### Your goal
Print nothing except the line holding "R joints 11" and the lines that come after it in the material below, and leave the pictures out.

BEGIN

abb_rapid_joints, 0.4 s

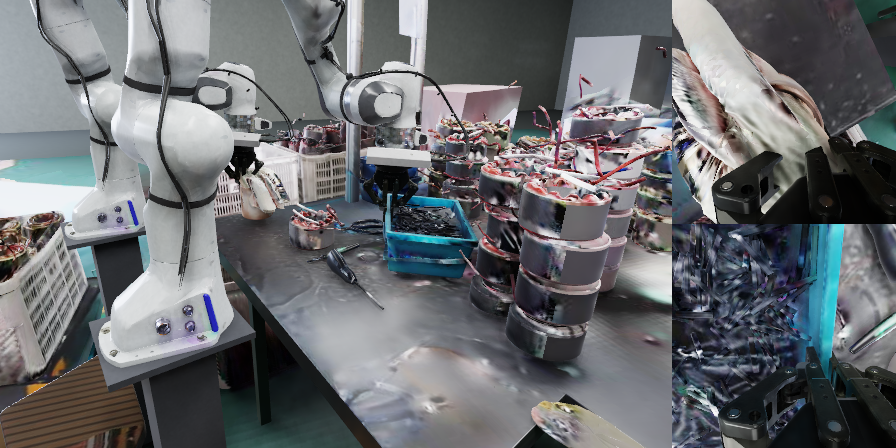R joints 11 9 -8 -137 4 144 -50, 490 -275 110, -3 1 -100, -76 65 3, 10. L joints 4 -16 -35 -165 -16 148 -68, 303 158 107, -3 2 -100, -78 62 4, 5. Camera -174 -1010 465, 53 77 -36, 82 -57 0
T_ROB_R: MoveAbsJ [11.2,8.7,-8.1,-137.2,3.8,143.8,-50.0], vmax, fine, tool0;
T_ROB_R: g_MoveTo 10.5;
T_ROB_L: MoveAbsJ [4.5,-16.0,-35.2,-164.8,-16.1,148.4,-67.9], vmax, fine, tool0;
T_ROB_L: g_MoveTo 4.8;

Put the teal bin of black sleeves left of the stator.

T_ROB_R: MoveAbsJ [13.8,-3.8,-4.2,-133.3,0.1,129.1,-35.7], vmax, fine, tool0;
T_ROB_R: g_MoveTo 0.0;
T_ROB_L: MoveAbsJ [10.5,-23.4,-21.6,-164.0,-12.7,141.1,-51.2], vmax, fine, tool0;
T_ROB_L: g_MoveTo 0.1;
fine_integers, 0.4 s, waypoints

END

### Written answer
R joints 11 9 -8 -137 4 144 -50, 490 -275 110, -3 1 -100, -76 65 3, 10. L joints 4 -16 -35 -165 -16 148 -68, 303 158 107, -3 2 -100, -78 62 4, 5. Camera -174 -1010 465, 53 77 -36, 82 -57 0
T_ROB_R: MoveAbsJ [11.2,8.7,-8.1,-137.2,3.8,143.8,-50.0], vmax, fine, tool0;
T_ROB_R: g_MoveTo 10.5;
T_ROB_L: MoveAbsJ [4.5,-16.0,-35.2,-164.8,-16.1,148.4,-67.9], vmax, fine, tool0;
T_ROB_L: g_MoveTo 4.8;

Put the teal bin of black sleeves left of the stator.

T_ROB_R: MoveAbsJ [13.8,-3.8,-4.2,-133.3,0.1,129.1,-35.7], vmax, fine, tool0;
T_ROB_R: g_MoveTo 0.0;
T_ROB_L: MoveAbsJ [10.5,-23.4,-21.6,-164.0,-12.7,141.1,-51.2], vmax, fine, tool0;
T_ROB_L: g_MoveTo 0.1;
fine_integers, 0.4 s, waypoints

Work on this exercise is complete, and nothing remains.